Perhaps something equivalent to the below for ROCM is missing?

torch/lantern/CMakeLists.txt

Line 192 in fef4bf0

set_property(TARGET lantern PROPERTY CUDA_STANDARD 17)

dfalbel · 2022-11-04T22:09:05Z

It seems that setting this would help: https://cmake.org/cmake/help/latest/prop_tgt/HIP_STANDARD.html

cregouby · 2022-11-04T23:32:58Z

Thanks for the hint, setting it to value 14 or 17 did not remove the C++17 extension warning....

For the error lantern/types.h:9:3: error: no member named 'apply' in namespace 'std'; did you mean 'torch::apply' , I made the change into types.h (I must admit I'm completely lost with what to do - not to do in .h files)
https://github.com/cregouby/torch/blob/9c67675d43862cb53c7b47df7c5451eb741798ec/lantern/include/lantern/types.h#L9
and now build target lantern reaches 100 %

My two big uncertainties right now are

what is the impact of changing type.h std::apply into torch::apply
is src/Contrib/SortVertices/sort_vert_cpu.cpp sufficient to build on ROCm ? i.e. not including src/AllocatorCuda.cpp and src/Contrib/SortVertices/sort_vert_kernel.cu ...
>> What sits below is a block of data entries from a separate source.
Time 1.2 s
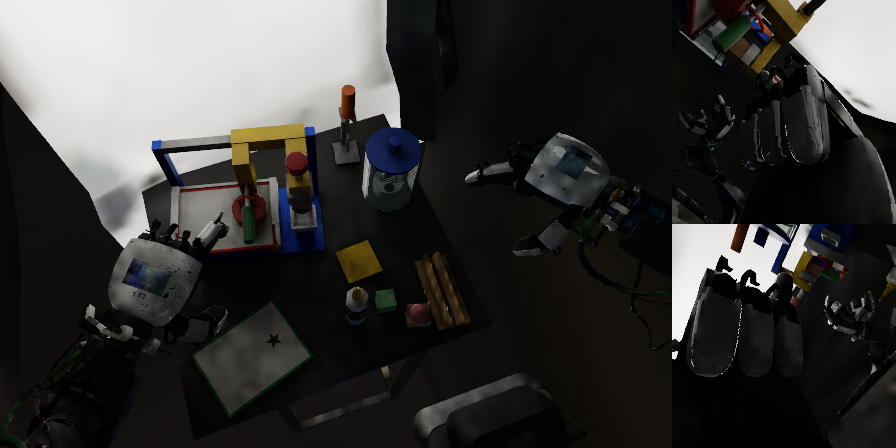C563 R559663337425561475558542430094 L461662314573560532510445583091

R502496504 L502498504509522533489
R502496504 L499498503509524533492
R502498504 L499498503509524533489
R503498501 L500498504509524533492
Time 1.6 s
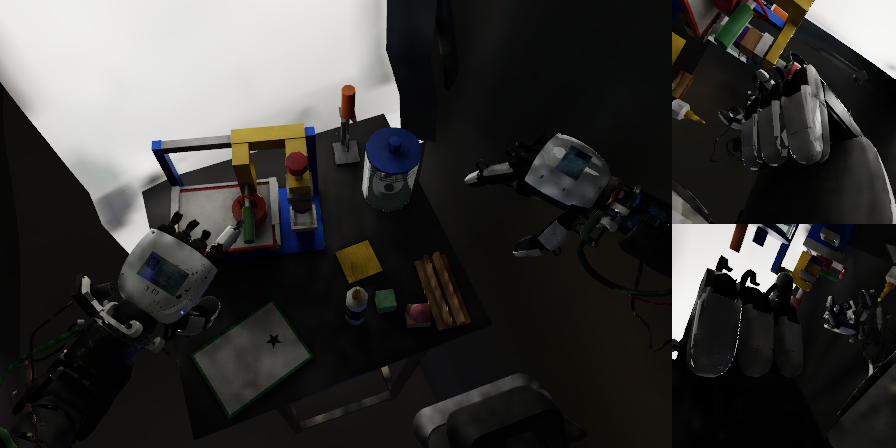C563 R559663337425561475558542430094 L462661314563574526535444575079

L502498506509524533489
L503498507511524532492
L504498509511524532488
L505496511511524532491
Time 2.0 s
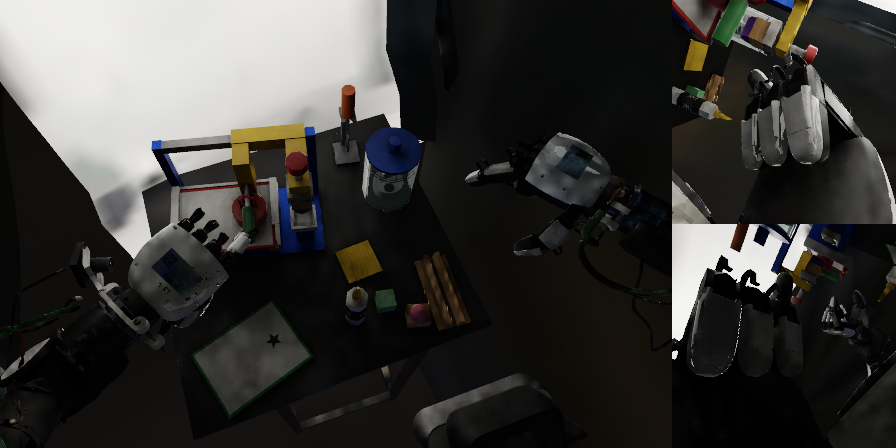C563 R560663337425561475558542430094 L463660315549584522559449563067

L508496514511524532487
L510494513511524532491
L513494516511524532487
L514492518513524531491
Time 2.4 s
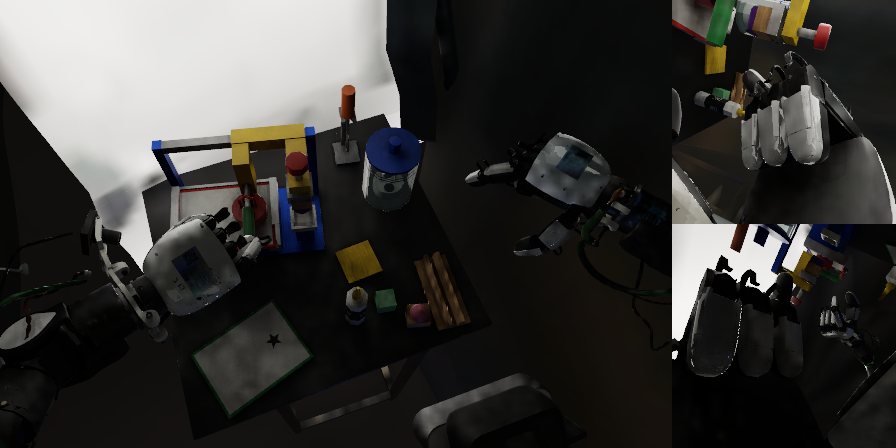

dfalbel · 2022-11-04T23:55:21Z

I don't think torch::apply is equivalent to std::apply...
I think torch::apply is equivalent to https://pytorch.org/docs/stable/generated/torch.Tensor.apply_.html while std::apply is metaprogramming stuff from C++ https://en.cppreference.com/w/cpp/utility/apply

std::apply is a C++17 feature, so that warning is probably caused by the compiler not supporting c++17, or maybe that HIP standard flag is not being correctly propagated. AFAICT in the cuda world, nvcc (the compiler that supports cuda) works like a preprocessor, ie, it will take the CUDA parts and compile and the part that of the code that is not CUDA related is forwarded to a C++ compiler, and that's where those flags matter.

Yeah, I think you don't need to provide HIP kernel for the Contrib stuff, so just building with the CPU version should be fine.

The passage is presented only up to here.